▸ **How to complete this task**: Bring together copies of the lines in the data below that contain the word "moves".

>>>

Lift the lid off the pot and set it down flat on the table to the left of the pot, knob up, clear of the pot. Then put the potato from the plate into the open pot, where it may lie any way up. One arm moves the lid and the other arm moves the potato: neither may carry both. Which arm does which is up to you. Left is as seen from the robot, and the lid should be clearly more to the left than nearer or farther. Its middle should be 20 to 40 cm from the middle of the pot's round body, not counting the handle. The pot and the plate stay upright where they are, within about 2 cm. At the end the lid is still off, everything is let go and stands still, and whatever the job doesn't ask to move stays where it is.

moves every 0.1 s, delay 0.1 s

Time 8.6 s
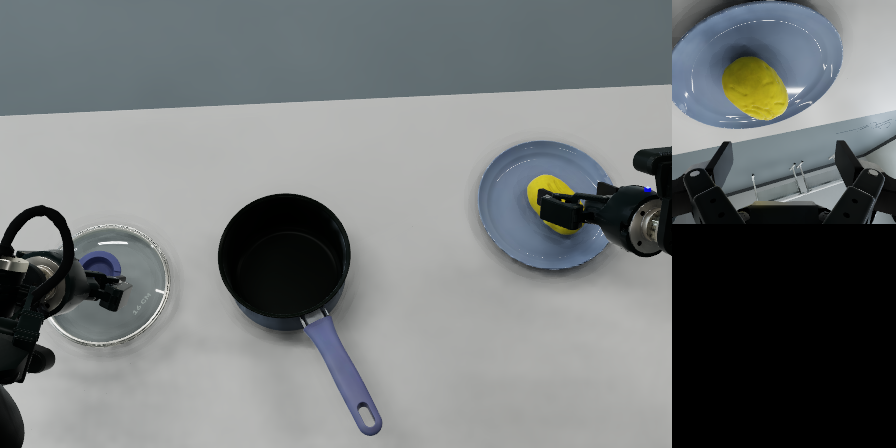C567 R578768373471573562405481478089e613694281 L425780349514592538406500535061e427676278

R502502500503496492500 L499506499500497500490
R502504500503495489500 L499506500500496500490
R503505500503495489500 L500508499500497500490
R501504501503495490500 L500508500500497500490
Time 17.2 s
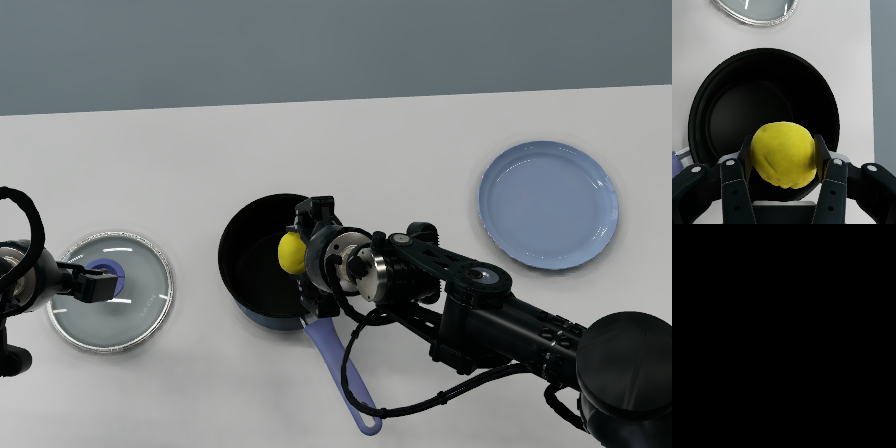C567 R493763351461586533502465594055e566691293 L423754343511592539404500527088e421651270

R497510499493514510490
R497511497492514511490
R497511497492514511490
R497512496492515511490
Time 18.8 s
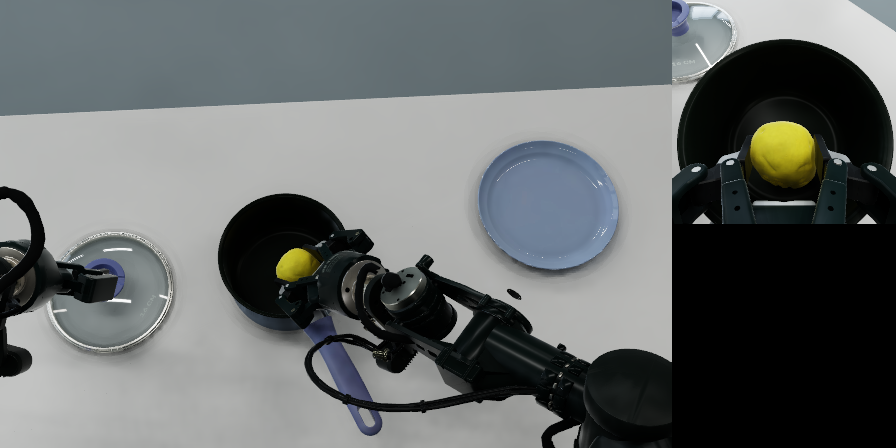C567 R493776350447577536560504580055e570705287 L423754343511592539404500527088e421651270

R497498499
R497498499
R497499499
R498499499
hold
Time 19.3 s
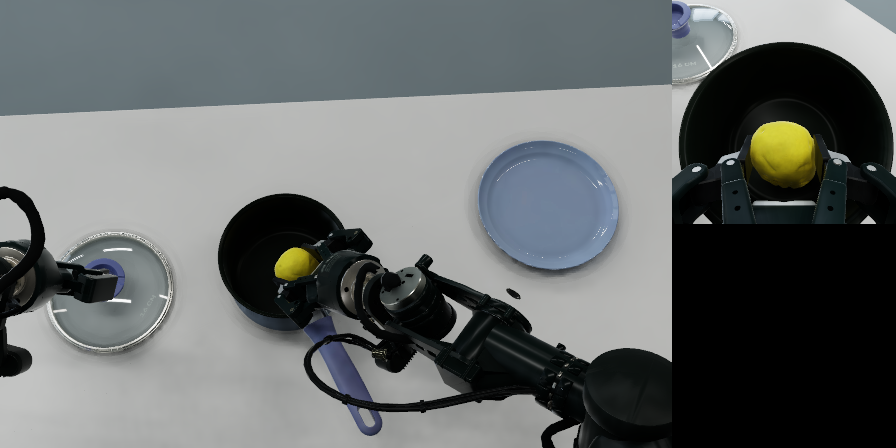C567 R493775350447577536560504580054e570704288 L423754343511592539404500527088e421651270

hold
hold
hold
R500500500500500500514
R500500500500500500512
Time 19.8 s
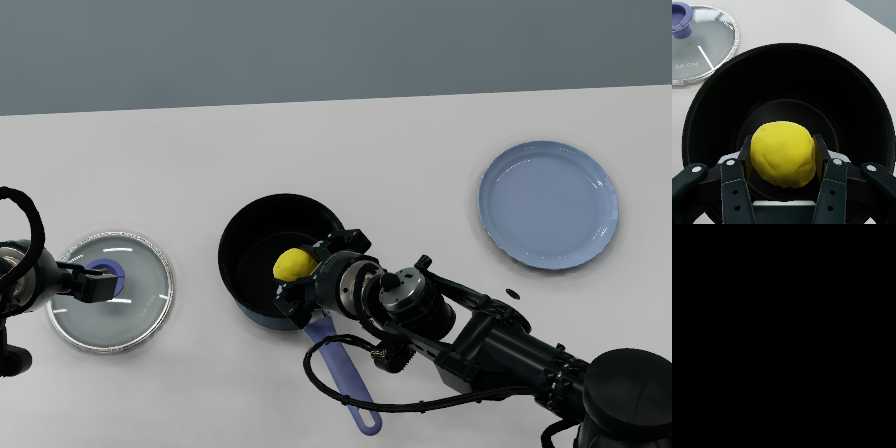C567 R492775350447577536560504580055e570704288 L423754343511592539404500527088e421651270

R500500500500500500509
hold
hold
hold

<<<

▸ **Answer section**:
Lift the lid off the pot and set it down flat on the table to the left of the pot, knob up, clear of the pot. Then put the potato from the plate into the open pot, where it may lie any way up. One arm moves the lid and the other arm moves the potato: neither may carry both. Which arm does which is up to you. Left is as seen from the robot, and the lid should be clearly more to the left than nearer or farther. Its middle should be 20 to 40 cm from the middle of the pot's round body, not counting the handle. The pot and the plate stay upright where they are, within about 2 cm. At the end the lid is still off, everything is let go and stands still, and whatever the job doesn't ask to move stays where it is.
moves every 0.1 s, delay 0.1 s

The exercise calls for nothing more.